Este entendimento é respaldado pelo Decreto nº 6.040/2007, que reconhece os povos e comunidades tradicionais como grupos culturalmente diferenciados que mantêm formas próprias de organização social e territorialidade, fundamentais à sua reprodução cultural, social, religiosa e econômica.
Art. 3º, incisos I e II – Decreto nº 6.040/2007:
I - Povos e Comunidades Tradicionais: grupos culturalmente diferenciados e que se reconhecem como tais, que possuem formas próprias de organização social, que ocupam e usam territórios e recursos naturais como condição para sua reprodução cultural, social, religiosa, ancestral e econômica.
II - Territórios Tradicionais: os espaços necessários à reprodução cultural, social e econômica desses povos, sejam eles utilizados de forma permanente ou temporária.

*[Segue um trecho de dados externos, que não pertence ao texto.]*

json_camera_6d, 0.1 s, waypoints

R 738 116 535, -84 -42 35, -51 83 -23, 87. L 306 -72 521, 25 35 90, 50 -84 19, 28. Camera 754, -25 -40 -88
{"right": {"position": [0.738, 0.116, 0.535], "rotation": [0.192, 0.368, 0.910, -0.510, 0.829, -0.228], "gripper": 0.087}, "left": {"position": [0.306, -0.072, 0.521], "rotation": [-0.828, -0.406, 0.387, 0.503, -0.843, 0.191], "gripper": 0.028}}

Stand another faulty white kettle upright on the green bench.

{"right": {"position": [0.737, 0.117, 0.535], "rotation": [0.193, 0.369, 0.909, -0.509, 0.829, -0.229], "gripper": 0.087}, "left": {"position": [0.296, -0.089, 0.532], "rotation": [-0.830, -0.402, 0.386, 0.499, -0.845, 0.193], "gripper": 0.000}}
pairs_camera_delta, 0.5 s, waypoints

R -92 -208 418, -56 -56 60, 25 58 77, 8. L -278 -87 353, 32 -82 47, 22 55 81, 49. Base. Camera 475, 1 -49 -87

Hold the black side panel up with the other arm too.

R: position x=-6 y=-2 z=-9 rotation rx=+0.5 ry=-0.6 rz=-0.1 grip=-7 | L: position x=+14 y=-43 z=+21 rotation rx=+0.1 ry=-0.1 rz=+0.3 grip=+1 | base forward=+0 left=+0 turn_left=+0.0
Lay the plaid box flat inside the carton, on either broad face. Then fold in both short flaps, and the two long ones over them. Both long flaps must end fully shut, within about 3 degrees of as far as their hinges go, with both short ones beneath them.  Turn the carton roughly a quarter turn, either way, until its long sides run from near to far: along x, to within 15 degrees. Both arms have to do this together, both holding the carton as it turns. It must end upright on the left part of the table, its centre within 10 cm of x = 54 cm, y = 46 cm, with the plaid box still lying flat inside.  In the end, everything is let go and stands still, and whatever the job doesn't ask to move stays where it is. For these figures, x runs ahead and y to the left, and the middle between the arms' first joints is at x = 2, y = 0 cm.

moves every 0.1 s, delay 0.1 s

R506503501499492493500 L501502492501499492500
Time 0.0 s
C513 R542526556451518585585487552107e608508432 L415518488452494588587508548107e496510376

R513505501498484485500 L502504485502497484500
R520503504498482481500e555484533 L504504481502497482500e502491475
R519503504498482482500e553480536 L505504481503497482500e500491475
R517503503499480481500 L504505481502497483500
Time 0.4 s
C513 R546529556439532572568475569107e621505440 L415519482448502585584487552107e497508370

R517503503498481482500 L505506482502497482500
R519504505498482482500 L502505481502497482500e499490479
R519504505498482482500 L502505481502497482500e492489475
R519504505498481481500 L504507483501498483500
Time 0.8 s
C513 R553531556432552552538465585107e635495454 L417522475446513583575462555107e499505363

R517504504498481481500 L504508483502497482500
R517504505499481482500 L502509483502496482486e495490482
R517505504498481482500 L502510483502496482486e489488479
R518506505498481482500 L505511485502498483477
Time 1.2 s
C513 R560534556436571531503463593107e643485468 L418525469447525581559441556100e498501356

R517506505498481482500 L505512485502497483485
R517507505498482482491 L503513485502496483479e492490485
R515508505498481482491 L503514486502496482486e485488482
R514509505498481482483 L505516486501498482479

E quanto às mulheres LGBTQI+?
Como mulher indígena e bissexual, não me sinto excluída do processo ao reconhecer que mulheres LGBTQI+ devem ser organizadas em segmentos próprios, com outras demandas de contextos específicos que lhes atravessam: gênero; sexualidade e orientação sexual, saúde, situação de rua, contexto prisional, vivência com HIV, deficiência, entre outros. E outras interseccionalidade que as abalam essas mulheres quando fora das identidades raciais e/ou de territorialidades étnicas.
Não se trata de hierarquizar opressões, mas de compreender que os eixos de luta por território, etnicidade, racialidade e ancestralidades exigem uma organização distinta ao passo de unificarmos nossas forças considerando nossas diversidades, distinções e classes socias, construída a partir de histórias coletivas específicas e de longa duração.